質問
 首都圏で訪問看護ステーションの管理者をしています。先日、高齢の難病患者さんが自宅で急変し、以前入院していた地域の基幹病院に救急搬送を依頼したところ、断られてしまいました。ほかの病院も受け入れ不可で、そうこうしているうちに自宅で亡くなりました。医師の死亡確認が遅れて検死扱いとなり、ご家族ともども悔いの残る最期となってしまいました。退院時、病院側は「何かあればいつでも受け入れますよ」と言っていたのに、あんまりです。

 かつて私も、同じような経験をしました。退院時カンファレンスで病院の主治医が「何かあればいつでも連れてきてください」と言ったにもかかわらず、急変時に救急車を呼び救急搬送を求めたところ、電話口で当直医から断られたのです。救急隊員に代わって私が電話で、「主治医の○○先生が受け入れてくれると言ったんです!確認してください!!」と当直医と喧々諤々のやり取りをし、最終的に受け入れてもらいました。

 結論から言うと、退院時カンファレスの席上での主治医との口約束を、鵜呑みにしてはいけません。状況を全く分かっていないバイトの当直医から搬送を断られることは往々にしてあります。私はカンファレンスの際、主治医から「いつでも受け入れます」と言われたら、すかさず「先生が不在の際にもですよ!」と念押しし、カンファレンスの記録に残し、帰社後マーカーまで引いています。

 そもそも、質問にあるような難病の高齢患者さんであれば、退院時になぜ訪問診療を入れなかったのでしょうか。
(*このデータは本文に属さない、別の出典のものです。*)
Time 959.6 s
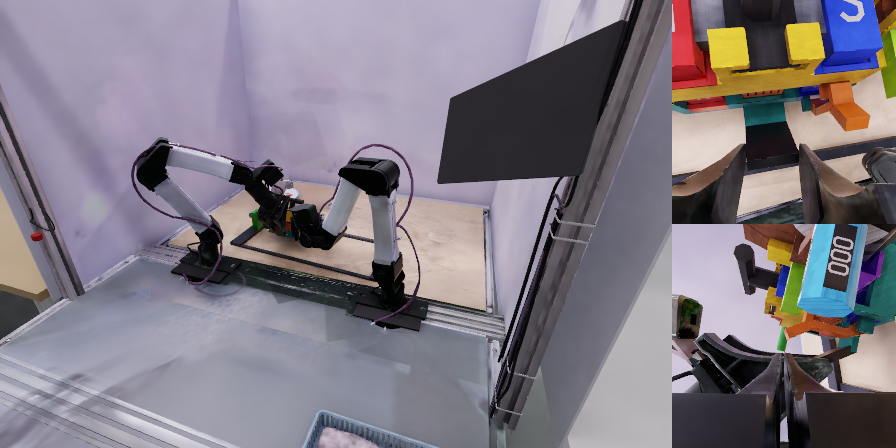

病診連携が叫ばれて久しいですが、地元の開業医でなく長年通っている総合病院の勤務医が主治医であるという患者さんは、依然として多いのが現状です。そういう患者さんが入院し在宅に戻る際には、地域で責任を持って診てもらえる医師をきちんとアレンジしておくことが肝要です。退院時の段取り不足の感が否めません。

 先般、こうしたケースなどを「看取りの困難事例」として、日本看護協会は在宅での看取りの規制緩和を求めていますが(関連記事)、これらをもって看護師の役割を拡大云々という議論を展開することには、個人的には疑問を感じます。現場で見直せることもまだまだあるはずです。

119番してしまう家族の心理
 一方で、在宅医や訪問看護師が救急搬送を要請する以前に、終末期の患者さんの意識レベルが低下したり苦しがっている状況を目の当たりにした家族が、思わず救急車を呼んでしまい、結果的に自宅で最期を迎えられなかった——というケースも少なくないと耳にします。

 ご家族は医療職ではないわけですから、目の前で身内である患者さんが苦しそうにしていたり呼吸の様子がおかしかったりすれば、動揺するのは当然です。重要なのは、ご家族の心は揺れ動くものという前提で、間違いなくそこまでやってきている「死」について在宅医や訪問看護師がご家族と話し、今後起こり得る変化や対応について事前にしっかり伝えておくことです。

 一般的に臨死期には、(1)便臭が強くなってくる、(2)尿量が徐々に減ってくる、(3)食欲が減退するもしくは一時的に旺盛になる、(4)意識が朦朧(もうろう)としたりおかしな言動がみられる(まれに混沌としていた意識が明瞭になることもあり得る)、(5)顎や肩で息をするような下顎呼吸や努力様呼吸が表れる——などの変化が見られることがあります(もちろん、疾患によっても症状の出方は異なります)。

 とはいえ、これらの症状について、いきなり通り一遍の説明を家族にすれば、単に不安をあおるだけです。私は、「気にしすぎかもしれないけど、昨日よりちょっとおしっこの量が減ってきているかも」などと、家族がこれらのいずれかの症状について気に掛ける様子が伺えた時点で、そのほかに出現し得る症状について説明するようにしています。こうした質問を寄せる家族は、それ以外の変化に関しても「知りたい」と思っている場合が多いためです。

 ただし、これらの症状の出現有無を確認するために、患者さんを始終観察する必要はないことも念押しします。一生懸命になりすぎて疲弊してしまう家族もいるからです。普段通りの生活をして構わないことを伝え、気付いたときにたまたま(1)〜(5)のような症状が出ていた、という程度の観察で構わないと説明します。また、例えば、便の観察に抵抗があれば、この時期なら大抵1日1回は看護師が訪問しているでしょうから、「訪問時に看護師が確認するので大丈夫です」と伝えます。

 このようなことに実践している当ステーションでは、退院時には「最期を自宅でなんて考えられない」と口にしていたご家族が、「そろそろ最期かもしれない」と予測がついたときに、救急車を呼ぶでもなくむしろ「せっかく家に帰ってきたんだから、このまま家で最期まで看ます」とおっしゃり、自宅で最期を迎えるケースを多く経験しています。スタッフには、「うちのケアがいいからきっとご家族も安心できたんだよ。家で看取ることは思っていたほど大変じゃないと、ご家族が理解されたのね」と伝えています。毎日訪問を続ける中で、患者さん・ご家族に安心感を与えられた結果なのだと思っています。

 在宅での急変や看取りへの対応には、患者さんの身内ではない私たち看護師が家族にどこまで共感してあげられるかにかかっていると言えます。その前提として、私は管理者と家族との信頼関係が重要であると考えます。そのために当社では、退院時カンファレンスや初回訪問には管理者である私が必ず出向いています。管理者を信頼してもらえれば、日々訪問するスタッフに対しても信頼を寄せてくれます。そうした患者・家族との関係性があってこそ、死を「当たり前のもの」として自然に受け止め、在宅で最期を迎えることが可能になるのだと思います。